In this world Neewa and Miki found a vast and unending contentment. They lay, on this August afternoon, on a sun-bathed shelf of rock that overlooked a wonderful valley. Neewa, stuffed with luscious blueberries, was asleep. Miki's eyes were only partly closed as he looked down into the soft haze of the valley. Up to him came the rippling music of the stream running between the rocks and over the pebbly bars below, and with it the soft and languorous drone of the valley itself. He napped uneasily for half an hour, and then his eyes opened and he was wide awake. He took a sharp look over the valley. Then he looked at Neewa, who, fat and lazy, would have slept until dark. It was always Miki who kept him on the move. And now Miki barked at him gruffly two or three times, and nipped at one of his ears.

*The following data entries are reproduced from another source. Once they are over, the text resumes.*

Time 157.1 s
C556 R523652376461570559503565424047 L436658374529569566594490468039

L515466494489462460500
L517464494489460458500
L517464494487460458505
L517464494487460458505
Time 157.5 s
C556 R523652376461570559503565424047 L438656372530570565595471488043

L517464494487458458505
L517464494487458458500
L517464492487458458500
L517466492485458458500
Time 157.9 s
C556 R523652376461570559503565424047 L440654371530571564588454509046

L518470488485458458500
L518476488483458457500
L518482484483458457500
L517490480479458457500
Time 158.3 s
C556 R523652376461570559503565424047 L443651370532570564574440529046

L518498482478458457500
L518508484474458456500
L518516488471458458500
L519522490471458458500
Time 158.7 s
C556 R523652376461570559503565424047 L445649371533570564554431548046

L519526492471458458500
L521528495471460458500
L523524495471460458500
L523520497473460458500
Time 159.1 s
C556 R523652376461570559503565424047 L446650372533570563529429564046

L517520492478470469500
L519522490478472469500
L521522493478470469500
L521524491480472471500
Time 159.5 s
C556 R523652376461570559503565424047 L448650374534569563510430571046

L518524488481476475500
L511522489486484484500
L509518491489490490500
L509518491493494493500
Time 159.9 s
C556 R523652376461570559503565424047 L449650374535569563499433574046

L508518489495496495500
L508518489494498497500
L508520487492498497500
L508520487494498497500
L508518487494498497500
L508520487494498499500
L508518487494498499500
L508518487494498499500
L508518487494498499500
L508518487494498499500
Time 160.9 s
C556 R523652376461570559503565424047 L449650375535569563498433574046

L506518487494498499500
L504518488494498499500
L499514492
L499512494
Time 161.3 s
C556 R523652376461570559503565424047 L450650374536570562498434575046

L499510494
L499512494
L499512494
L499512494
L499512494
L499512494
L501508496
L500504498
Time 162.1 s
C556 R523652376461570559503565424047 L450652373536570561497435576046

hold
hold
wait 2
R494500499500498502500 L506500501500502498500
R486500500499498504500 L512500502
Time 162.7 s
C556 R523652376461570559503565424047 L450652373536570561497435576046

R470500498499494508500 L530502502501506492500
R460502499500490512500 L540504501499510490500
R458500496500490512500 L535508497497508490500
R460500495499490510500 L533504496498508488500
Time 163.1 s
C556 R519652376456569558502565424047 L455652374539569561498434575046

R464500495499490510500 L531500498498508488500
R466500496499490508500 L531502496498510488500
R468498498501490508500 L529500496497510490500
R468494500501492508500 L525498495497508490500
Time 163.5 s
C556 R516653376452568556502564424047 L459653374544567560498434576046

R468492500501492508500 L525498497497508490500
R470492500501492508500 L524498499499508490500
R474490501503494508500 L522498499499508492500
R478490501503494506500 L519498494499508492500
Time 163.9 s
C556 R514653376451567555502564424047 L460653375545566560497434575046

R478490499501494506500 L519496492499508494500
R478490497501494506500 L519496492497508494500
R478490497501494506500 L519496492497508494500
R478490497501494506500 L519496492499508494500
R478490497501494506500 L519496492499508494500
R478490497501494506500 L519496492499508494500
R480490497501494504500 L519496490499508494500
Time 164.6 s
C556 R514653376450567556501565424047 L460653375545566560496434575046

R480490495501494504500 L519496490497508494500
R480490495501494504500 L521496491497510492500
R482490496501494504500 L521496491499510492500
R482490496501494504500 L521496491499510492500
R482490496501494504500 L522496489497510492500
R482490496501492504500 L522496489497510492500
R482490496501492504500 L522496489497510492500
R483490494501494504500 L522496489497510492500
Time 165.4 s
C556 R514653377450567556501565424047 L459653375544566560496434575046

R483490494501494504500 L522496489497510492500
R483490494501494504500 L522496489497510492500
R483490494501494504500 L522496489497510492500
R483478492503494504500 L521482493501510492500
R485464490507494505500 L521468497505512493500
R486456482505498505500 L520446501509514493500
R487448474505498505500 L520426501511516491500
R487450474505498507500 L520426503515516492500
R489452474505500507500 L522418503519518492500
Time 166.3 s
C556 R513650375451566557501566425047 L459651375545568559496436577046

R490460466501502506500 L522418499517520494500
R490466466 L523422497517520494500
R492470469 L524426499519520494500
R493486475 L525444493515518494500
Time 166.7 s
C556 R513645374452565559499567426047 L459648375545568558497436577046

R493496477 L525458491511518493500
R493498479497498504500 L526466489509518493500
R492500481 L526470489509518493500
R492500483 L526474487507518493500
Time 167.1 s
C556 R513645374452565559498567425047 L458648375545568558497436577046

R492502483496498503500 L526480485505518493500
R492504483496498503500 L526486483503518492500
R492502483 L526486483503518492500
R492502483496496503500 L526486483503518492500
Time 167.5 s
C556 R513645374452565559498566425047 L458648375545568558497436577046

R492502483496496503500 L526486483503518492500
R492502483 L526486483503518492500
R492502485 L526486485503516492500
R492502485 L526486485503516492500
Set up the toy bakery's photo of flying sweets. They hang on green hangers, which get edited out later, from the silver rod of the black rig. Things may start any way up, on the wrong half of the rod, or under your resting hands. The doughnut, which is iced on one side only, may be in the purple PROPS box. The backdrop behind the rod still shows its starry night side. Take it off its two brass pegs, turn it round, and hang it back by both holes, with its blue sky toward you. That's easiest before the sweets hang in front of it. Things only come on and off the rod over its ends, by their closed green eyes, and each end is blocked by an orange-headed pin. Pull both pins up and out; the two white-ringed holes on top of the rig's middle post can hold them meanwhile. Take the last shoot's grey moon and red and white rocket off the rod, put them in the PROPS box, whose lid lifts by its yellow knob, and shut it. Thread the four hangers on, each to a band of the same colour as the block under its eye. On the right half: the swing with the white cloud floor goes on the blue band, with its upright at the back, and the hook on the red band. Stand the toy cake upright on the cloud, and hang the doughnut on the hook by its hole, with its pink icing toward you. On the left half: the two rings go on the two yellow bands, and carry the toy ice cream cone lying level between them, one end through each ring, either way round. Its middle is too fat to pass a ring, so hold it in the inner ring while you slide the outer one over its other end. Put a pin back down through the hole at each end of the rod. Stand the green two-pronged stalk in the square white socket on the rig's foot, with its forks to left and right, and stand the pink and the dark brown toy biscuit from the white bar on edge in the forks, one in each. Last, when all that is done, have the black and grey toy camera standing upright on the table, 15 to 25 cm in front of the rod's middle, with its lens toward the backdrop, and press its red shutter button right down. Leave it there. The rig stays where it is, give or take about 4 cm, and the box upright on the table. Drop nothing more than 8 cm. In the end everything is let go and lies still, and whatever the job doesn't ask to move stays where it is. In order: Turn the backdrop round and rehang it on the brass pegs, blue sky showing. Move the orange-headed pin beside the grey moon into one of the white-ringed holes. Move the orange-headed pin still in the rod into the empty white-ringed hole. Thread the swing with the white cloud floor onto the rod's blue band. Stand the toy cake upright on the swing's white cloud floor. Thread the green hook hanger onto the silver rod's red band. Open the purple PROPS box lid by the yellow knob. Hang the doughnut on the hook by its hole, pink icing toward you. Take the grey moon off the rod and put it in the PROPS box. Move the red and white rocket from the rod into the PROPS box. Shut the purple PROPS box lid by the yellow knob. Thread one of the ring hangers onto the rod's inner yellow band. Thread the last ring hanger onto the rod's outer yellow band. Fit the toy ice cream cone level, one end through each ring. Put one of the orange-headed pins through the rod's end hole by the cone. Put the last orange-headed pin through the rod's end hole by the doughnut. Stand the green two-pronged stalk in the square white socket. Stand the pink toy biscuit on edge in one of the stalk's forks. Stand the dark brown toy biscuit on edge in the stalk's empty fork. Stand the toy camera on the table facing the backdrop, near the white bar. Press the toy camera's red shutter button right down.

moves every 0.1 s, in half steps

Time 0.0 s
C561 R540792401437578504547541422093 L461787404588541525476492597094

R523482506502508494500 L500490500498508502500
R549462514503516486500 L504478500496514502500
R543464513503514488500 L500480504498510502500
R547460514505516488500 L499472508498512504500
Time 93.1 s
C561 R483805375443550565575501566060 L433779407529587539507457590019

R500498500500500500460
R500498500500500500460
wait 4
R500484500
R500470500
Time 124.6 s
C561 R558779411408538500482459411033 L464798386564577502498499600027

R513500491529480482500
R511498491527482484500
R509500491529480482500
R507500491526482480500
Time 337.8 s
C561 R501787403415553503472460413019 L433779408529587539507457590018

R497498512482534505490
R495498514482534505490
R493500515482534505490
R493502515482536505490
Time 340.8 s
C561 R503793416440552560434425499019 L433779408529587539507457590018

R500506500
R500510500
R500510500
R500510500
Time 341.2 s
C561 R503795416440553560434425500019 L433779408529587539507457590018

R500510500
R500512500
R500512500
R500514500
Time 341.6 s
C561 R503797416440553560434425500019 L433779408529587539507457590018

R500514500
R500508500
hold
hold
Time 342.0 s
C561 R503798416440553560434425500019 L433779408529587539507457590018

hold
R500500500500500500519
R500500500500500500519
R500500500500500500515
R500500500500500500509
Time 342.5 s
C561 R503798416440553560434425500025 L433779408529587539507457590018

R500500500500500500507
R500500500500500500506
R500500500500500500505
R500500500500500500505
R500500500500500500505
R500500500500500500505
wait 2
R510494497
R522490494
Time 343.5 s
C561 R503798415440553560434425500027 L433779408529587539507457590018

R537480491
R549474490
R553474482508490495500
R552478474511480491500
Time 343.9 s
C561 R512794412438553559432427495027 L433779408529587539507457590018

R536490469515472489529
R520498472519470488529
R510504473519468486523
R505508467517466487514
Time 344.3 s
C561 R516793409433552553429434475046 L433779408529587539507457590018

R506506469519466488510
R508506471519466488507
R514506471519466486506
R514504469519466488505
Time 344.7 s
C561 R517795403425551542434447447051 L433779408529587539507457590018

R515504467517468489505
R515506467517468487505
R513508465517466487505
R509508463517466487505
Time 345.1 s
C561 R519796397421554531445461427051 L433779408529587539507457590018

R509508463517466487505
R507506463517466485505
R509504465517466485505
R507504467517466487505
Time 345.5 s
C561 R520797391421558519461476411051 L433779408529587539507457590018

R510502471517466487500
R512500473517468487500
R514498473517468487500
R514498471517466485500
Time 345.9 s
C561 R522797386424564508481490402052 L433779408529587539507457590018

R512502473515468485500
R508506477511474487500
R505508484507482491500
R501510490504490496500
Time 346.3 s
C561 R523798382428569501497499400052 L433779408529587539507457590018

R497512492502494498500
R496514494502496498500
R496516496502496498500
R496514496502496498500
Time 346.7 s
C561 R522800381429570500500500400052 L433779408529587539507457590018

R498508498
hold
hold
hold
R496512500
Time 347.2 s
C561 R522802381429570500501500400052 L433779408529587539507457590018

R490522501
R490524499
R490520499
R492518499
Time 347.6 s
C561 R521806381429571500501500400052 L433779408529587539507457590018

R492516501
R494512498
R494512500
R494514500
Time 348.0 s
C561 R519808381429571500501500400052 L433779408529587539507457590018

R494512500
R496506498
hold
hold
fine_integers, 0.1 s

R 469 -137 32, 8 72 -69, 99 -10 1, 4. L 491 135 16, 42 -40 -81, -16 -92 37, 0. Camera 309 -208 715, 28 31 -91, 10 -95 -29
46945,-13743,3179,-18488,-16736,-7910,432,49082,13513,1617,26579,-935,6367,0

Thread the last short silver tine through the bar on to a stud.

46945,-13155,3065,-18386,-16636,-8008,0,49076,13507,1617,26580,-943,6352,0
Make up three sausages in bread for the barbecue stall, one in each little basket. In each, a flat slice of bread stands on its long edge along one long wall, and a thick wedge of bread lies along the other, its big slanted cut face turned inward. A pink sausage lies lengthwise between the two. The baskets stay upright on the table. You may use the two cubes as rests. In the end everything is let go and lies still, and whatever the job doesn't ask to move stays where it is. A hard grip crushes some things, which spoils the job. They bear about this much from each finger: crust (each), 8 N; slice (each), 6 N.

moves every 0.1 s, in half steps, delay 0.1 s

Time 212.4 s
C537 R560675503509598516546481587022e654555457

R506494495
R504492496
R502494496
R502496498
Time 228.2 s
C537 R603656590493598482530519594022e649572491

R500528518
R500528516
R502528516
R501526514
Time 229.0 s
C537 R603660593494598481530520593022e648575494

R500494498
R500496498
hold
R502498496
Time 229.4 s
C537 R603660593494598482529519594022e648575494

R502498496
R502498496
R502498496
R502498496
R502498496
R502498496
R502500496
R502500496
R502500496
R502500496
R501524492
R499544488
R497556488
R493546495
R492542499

"Wake up!" he might have said. "What's the sense of sleeping on a day like this? Let's go down along the creek and hunt something."

Neewa roused himself, stretched his fat body, and yawned. Sleepily his little eyes took in the valley. Miki got up and gave the low and anxious whine which always told his companion that he wanted to be on the move. Neewa responded, and they began making their way down the green slope into the rich bottom between the two ridges.

They were now almost six months of age, and in the matter of size had nearly ceased to be a cub and a pup. They were almost a dog and a bear. Miki's angular legs were getting their shape; his chest had filled out; his neck had grown until it no longer seemed too small for his big head and jaws, and his body had increased in girth and length until he was twice as big as most ordinary dogs of his age.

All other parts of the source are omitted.